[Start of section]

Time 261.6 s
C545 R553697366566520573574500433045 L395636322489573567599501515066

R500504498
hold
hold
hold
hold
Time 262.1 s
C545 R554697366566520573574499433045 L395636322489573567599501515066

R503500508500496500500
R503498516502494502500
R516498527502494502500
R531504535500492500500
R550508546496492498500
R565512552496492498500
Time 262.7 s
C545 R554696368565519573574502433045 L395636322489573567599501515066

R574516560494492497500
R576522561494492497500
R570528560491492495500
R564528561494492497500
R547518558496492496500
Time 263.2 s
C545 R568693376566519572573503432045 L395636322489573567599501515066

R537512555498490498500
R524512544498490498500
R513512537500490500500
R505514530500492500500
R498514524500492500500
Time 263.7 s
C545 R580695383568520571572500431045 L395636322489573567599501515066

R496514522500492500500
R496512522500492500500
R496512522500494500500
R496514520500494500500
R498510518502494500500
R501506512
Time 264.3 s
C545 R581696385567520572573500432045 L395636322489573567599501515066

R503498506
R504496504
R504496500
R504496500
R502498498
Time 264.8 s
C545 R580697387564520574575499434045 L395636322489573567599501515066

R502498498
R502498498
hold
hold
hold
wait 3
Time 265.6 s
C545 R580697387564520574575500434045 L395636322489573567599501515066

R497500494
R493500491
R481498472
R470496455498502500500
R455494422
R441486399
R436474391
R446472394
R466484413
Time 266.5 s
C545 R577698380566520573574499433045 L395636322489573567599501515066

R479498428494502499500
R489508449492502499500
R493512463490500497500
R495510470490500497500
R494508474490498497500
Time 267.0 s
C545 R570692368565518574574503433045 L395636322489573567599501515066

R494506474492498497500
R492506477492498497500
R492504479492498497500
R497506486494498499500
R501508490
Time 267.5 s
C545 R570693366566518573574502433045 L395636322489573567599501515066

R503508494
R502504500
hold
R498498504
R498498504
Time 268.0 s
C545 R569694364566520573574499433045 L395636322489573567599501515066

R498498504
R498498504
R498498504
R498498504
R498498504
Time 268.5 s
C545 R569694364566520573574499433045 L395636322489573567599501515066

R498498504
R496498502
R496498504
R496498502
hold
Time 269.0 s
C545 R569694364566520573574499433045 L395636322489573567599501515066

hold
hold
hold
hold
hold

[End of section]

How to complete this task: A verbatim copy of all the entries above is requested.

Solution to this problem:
Time 261.6 s
C545 R553697366566520573574500433045 L395636322489573567599501515066

R500504498
hold
hold
hold
hold
Time 262.1 s
C545 R554697366566520573574499433045 L395636322489573567599501515066

R503500508500496500500
R503498516502494502500
R516498527502494502500
R531504535500492500500
R550508546496492498500
R565512552496492498500
Time 262.7 s
C545 R554696368565519573574502433045 L395636322489573567599501515066

R574516560494492497500
R576522561494492497500
R570528560491492495500
R564528561494492497500
R547518558496492496500
Time 263.2 s
C545 R568693376566519572573503432045 L395636322489573567599501515066

R537512555498490498500
R524512544498490498500
R513512537500490500500
R505514530500492500500
R498514524500492500500
Time 263.7 s
C545 R580695383568520571572500431045 L395636322489573567599501515066

R496514522500492500500
R496512522500492500500
R496512522500494500500
R496514520500494500500
R498510518502494500500
R501506512
Time 264.3 s
C545 R581696385567520572573500432045 L395636322489573567599501515066

R503498506
R504496504
R504496500
R504496500
R502498498
Time 264.8 s
C545 R580697387564520574575499434045 L395636322489573567599501515066

R502498498
R502498498
hold
hold
hold
wait 3
Time 265.6 s
C545 R580697387564520574575500434045 L395636322489573567599501515066

R497500494
R493500491
R481498472
R470496455498502500500
R455494422
R441486399
R436474391
R446472394
R466484413
Time 266.5 s
C545 R577698380566520573574499433045 L395636322489573567599501515066

R479498428494502499500
R489508449492502499500
R493512463490500497500
R495510470490500497500
R494508474490498497500
Time 267.0 s
C545 R570692368565518574574503433045 L395636322489573567599501515066

R494506474492498497500
R492506477492498497500
R492504479492498497500
R497506486494498499500
R501508490
Time 267.5 s
C545 R570693366566518573574502433045 L395636322489573567599501515066

R503508494
R502504500
hold
R498498504
R498498504
Time 268.0 s
C545 R569694364566520573574499433045 L395636322489573567599501515066

R498498504
R498498504
R498498504
R498498504
R498498504
Time 268.5 s
C545 R569694364566520573574499433045 L395636322489573567599501515066

R498498504
R496498502
R496498504
R496498502
hold
Time 269.0 s
C545 R569694364566520573574499433045 L395636322489573567599501515066

hold
hold
hold
hold
hold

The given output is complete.